April 17, 2023
Welcome to Lucent Sky AVM version 2303 MR, the first release for 2023. This release includes improvements on binary, source code, and dependency analysis engines, and support for new technology stacks and security standards such as Go 1.20, PHP 8.2, and CWE 4.10. It also gained the ability to pull source code from version control for scanning, support for CSV, JSON, and SARIF report formats, and .NET Standard 2.0 support for the API. To learn more about this release, visit Lucent Sky AVM version 2303 release notes.
Binary analysis for Java applications are now faster and more comprehensive due to improved Intelligent Analysis algorithms and improved JSF and JSP support. The dependency analysis engine has improved artifact detection for Java application and further false positive reduction. The analysis engines are also more capable of recognizing custom security libraries derived from common security libraries such as OWASP ESAPI.
CSV, JSON, and SARIF reports can be generated alongside XML reports, enabling additional interoperability between Lucent Sky AVM and issue tracking and vulnerability management systems.
Go applications using Go 1.20 and PHP applications using PHP 8.2 are now supported. Vulnerability categorization and information have been updated to CWE 4.10. The weakness policy group for PCI DSS have been separated into two policy groups, one for PCI DSS v3.2.1 and one for PCI DSS v4.0. The current PCI DSS weakness policy group will be migrated to PCI DSS v4.0. To learn more about Lucent Sky AVM and the requirements of PCI DSS v3.2.1 and v4.0, visit Lucent Sky AVM for PCI DSS Compliance .
When integrating Lucent Sky AVM with software development lifecycle, it is common for scans to be initiated by a continuous integration pipeline, and pushing the source code to a Lucent Sky AVM for scanning. Version 2303 MR includes the ability to pull source code from a version control repository for scanning. In scenarios that is not practical to push the source code, users can configure Lucent Sky AVM to pull source code from a Git or TFVC repository for scanning. This feature supports popular Git and TFVC repositories, such as those provided by Azure DevOps, BitBucket, GitHub, and GitLab. To learn more about how to scan an application from version control, visit Scan an application from version control .

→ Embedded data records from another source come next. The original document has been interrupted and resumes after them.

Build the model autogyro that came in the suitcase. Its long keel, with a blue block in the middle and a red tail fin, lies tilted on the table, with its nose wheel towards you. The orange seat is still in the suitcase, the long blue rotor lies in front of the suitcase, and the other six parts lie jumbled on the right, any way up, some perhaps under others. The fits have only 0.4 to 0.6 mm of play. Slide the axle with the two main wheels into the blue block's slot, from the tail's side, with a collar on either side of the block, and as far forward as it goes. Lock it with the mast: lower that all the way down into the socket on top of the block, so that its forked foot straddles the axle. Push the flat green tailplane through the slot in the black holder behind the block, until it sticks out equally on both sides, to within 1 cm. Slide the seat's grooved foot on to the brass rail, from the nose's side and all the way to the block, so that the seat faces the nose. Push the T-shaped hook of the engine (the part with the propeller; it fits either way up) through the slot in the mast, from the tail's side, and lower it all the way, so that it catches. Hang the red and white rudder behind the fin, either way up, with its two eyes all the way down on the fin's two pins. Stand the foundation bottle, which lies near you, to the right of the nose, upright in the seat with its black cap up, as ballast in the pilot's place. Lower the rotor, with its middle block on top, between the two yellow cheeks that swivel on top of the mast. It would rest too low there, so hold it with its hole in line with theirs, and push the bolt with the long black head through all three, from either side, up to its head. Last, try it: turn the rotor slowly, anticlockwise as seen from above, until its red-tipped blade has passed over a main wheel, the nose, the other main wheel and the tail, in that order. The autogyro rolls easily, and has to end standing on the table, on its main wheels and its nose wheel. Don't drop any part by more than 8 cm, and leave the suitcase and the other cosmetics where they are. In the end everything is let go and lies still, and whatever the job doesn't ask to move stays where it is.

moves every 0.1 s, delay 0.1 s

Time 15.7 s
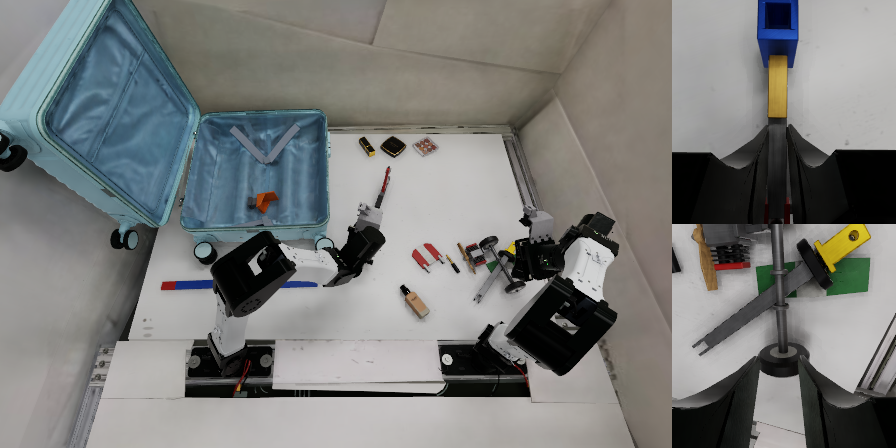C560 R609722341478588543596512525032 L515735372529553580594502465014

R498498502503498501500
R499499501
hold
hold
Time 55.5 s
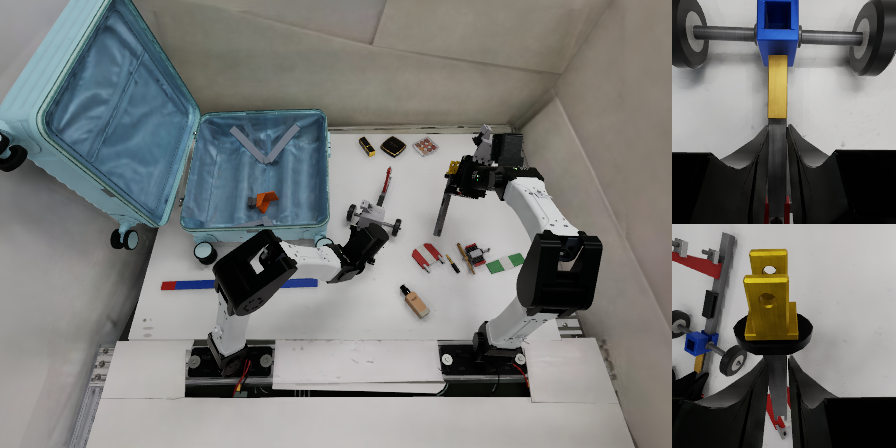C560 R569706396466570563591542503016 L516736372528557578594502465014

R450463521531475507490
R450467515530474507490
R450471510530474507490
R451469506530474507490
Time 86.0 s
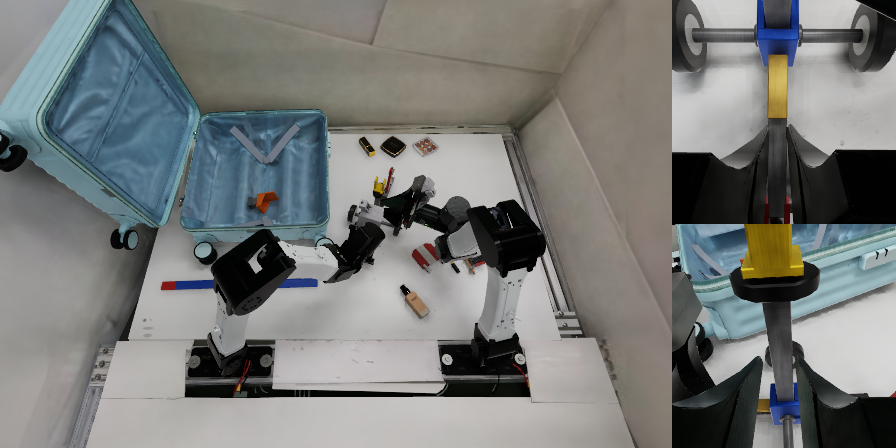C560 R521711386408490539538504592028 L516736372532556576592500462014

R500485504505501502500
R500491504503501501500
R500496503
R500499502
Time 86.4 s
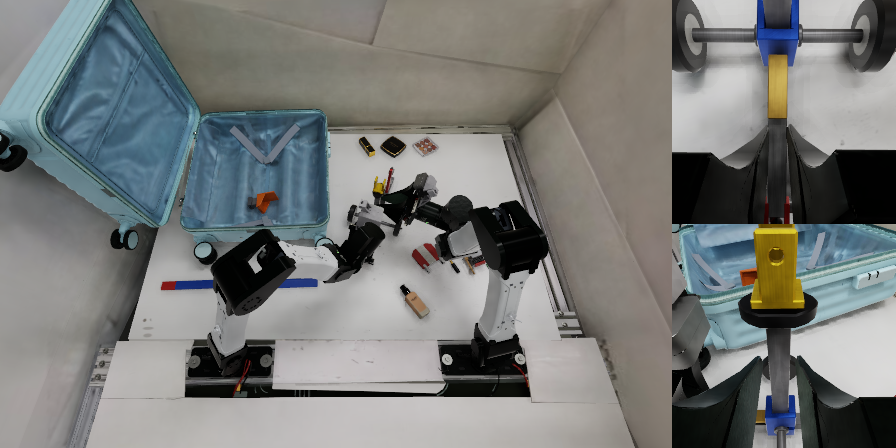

The API assemblies have been migrated from .NET Framework 4.8 to .NET Standard 2.0, enabling client applications to be built with latest .NET technologies such as .NET 7 while maintaining compatibility with clients built with .NET Framework.
If you are using Lucent Sky AVM Enterprise or Standard Edition (either on-premise or cloud) and have an active subscription, you can update to 2303 MR immediately. Our support team will reach out to you shortly to schedule an update. If you are using Lucent Sky AVM On-Demand, your server will be updated to 2303 MR in the next few days.